The market will remain closed on May 1 on account of Maharashtra Day.
The market, after a rebound in previous two weeks, lost its strength in the week that ended on April 24 amid rising number of novel coronavirus cases and a delay in announcement of a larger financial package to support the economy.
While the BSE Sensex corrected 0.83 percent, the Nifty50 lost 1.2 percent and the broader markets fell around 3 percent.
Rising expectations of an extended lockdown and its severe impact on June quarter earnings, the closure of debt schemes by Franklin Templeton fund and volatility in oil prices also kept market under pressure, though volatility cooled off. Globally too, markets remained in wait-and-watch mode after the recent rally.
Experts expect rangebound trade to continue in this truncated week amid hopes of a big stimulus package and global cues. Stock-specific activities can be seen as we are in the March quarter earnings season.
"Markets are constantly facing headwinds as the prevailing lockdown has completely derailed the economy and the news of a further delay in the stimulus package has dampened the sentiment," Ajit Mishra, VP Research at Religare Broking told Moneycontrol.
"At the top of it, there is no relief on the COVID-19 front as the numbers are not showing any signs of slowing down yet and that could result in further extension of the lockdown. In such a scenario, we doubt the recent recovery can extend further," he said.
The market will remain closed on May 1 on account of Maharashtra Day.
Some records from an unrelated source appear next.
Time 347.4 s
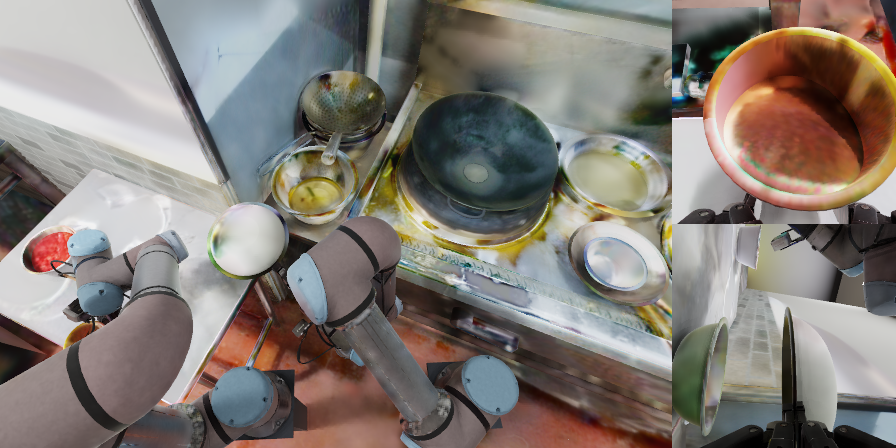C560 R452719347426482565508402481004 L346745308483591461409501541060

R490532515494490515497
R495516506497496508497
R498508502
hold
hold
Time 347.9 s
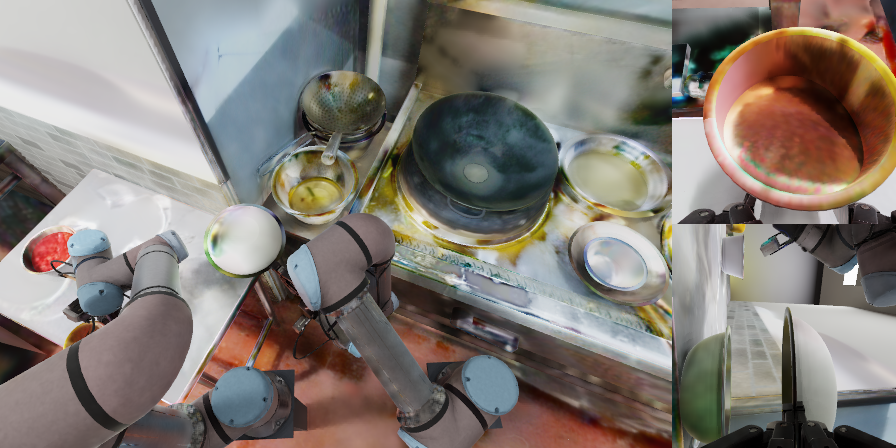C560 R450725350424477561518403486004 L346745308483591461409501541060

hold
Here are 10 key factors that will keep traders busy in this truncated week:
Lockdown decision
This week, we will know whether the government will end the nationwide lockdown on May 3 or if it will be extended further. While efforts are on to curb the spread of the novel coronavirus so that the economy can be reopened, rising number of cases in Maharashtra, the National Capital Region (NCR), Gujarat and Madhya Pradesh, among other states, has led to concerns over what happens next.
Reports suggest that the government may consider extending the lockdown beyond May 3 in areas majorly affected by COVID-19. This would allow industries to work with minimum employees/workers. But, travelling (except for essential services) may remain banned.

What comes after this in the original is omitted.